Я не утратил бы покой, напротив, был бы рад и совершенно доволен, если бы какие-нибудь возбужденные адепты, поклонники, прежде времени выскочившие на авансцену и уже преисполненные благодарности потомки под гром рукоплесканий возвели великолепный музей, изумительное в архитектурном отношении здание, и развесили в нем мастерски исполненные портреты этих величавых людей симбиоза и синтеза. Но они... не спустились ли они, не свалились ли с небес на грешную землю, как Флорькин в какой-то момент нашей беседы опустился до уровня животного, на что я ему своевременно указал? Что побудило их раскрыться, осуществить очень и очень заметное намерение, показать характер деятельности, которой они, наверное, увлеклись бы и в куда большем масштабе, не будь мы для них столь утомительны, несносны, противны?

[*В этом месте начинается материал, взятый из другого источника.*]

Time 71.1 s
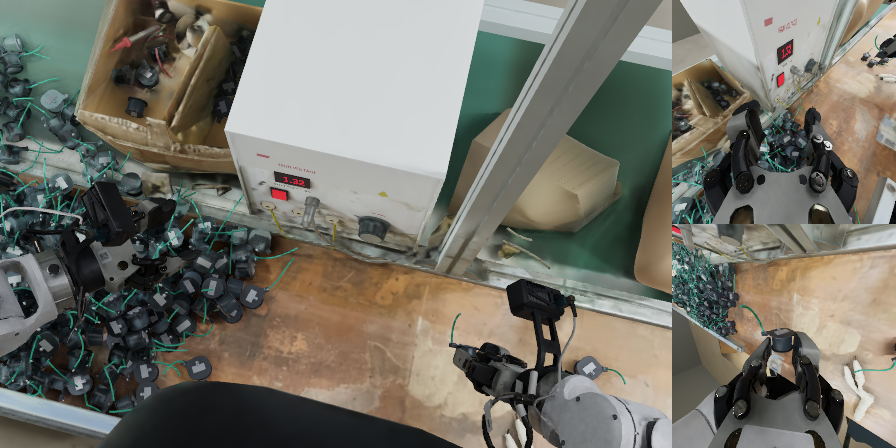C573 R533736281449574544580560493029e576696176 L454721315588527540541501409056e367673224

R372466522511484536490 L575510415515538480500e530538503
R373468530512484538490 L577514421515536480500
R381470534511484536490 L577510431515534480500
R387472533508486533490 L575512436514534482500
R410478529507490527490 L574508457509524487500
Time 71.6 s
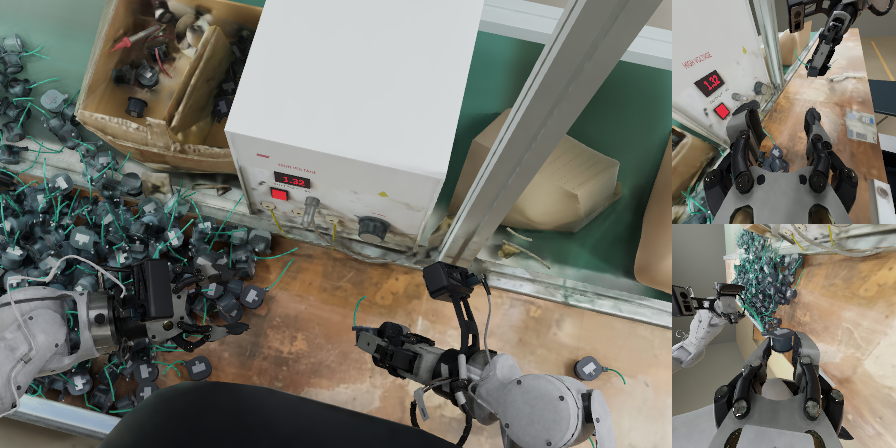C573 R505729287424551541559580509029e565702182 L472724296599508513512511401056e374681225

Эти соображения и своего рода недоумения, поделись я ими с Флорькиным, потрясли бы, думаю, моего друга, бросили в авантюры, он и впрямь наломал бы дров. Но я, живший перед его появлением некой бодростью и приливом свежих сил, просто постарался успокоить его, потешить разными каверзами, домыслами и иллюзиями, отчасти и посмеяться над ним. По-настоящему, я должен был сказать ему: это нам с тобой, Флорькин, следовало отреставрировать особняк и устроить в нем мерзловский музей, вот что стало бы делом и смыслом нашей жизни, украсило ее, а нам принесло бы добрую славу. Но он и без того чувствует себя отстраненным, его в младые годы травмировали Тихон и Наташа, а нынче на Барсуковой ему и вовсе нанесли смертельную рану, и я не имею права его добивать, я и не хочу этого, я не такой.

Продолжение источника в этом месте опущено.